A — La normativa establecida por el Acta de adhesión de España y Portugal a las Comunidades Europeas en materia de pesca
La normativa referente a las condiciones de acceso de los buques que naveguen bajo pabellón español y portugués a las aguas de la antigua Comunidad de los diez, de los buques españoles a las aguas portuguesas y de los buques portugueses a las aguas españolas, así como de los buques que naveguen bajo pabellón de uno de los Estados miembros de la antigua Comunidad de los diez a las aguas portuguesas y españolas, se encuentra recogida en los artículos 154 a 166 y 347 a 353 del Acta de adhesión de España y Portugal a las Comunidades Europeas (DO 1985, L 302, p. 9; EE de 15 de noviembre de 1985) (en lo sucesivo, el «Acta de adhesión»).

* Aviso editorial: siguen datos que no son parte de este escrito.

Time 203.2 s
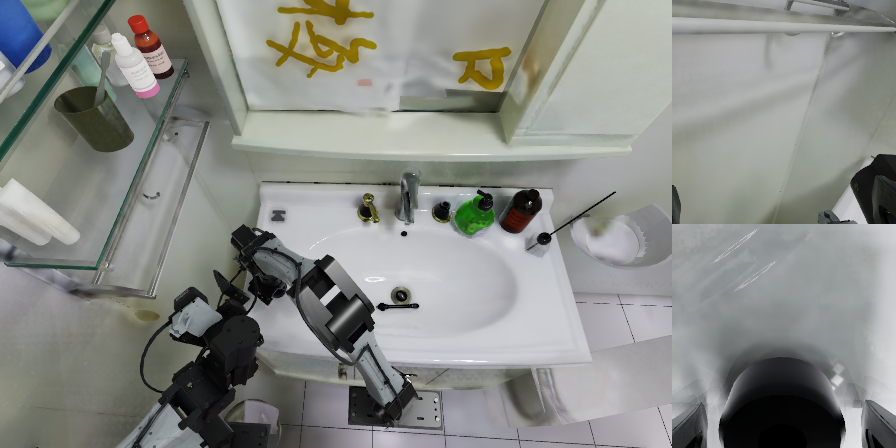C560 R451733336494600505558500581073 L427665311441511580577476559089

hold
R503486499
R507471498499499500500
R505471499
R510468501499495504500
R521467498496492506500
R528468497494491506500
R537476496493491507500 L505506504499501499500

1. La normativa referente a los barcos españoles
Por lo que se refiere a la pesca no especializada, el artículo 158 del Acta de adhesión prevé que sólo 300 buques, cuya lista, denominada «lista de base», figura en el Anexo IX del Acta de adhesión, podrán ser autorizados a faenar en las aguas de los Estados miembros de la antigua Comunidad de los diez. No obstante, el párrafo 2 del artículo 158 precisa que sólo 150 de estos buques podrán faenar simultáneamente siempre que figuren en una lista periódica establecida por la Comisión (en lo sucesivo «listas periódicas»). A tenor del artículo 163, las autoridades españolas someterán proyectos de listas periódicas a la Comisión, que aprobará cada mes nuevas listas.
Por otra parte, y por lo que se refiere a los buques españoles que se dediquen a un tipo de pesca en particular, el artículo 160 del Acta de adhesión regula su acceso a las aguas de los Estados miembros de la antigua Comunidad de los diez. En determinados casos se prevén listas de base y listas periódicas mientras que, en otros supuestos, sólo existen listas periódicas. No existe limitación alguna para los buques que se dediquen a la pesca del atún.
Por último, por lo que se refiere al acceso de los barcos españoles a las aguas portuguesas, el artículo 352, que ha sido desarrollado por primera vez mediante el Reglamento no 3718/85 de la Comisión, de 27 de diciembre de 1985 (DO L 360, p. 20; EE 04/04, p. 115) prevé para determinados tipos de pesca listas de base y listas periódicas y, para otros, únicamente listas periódicas.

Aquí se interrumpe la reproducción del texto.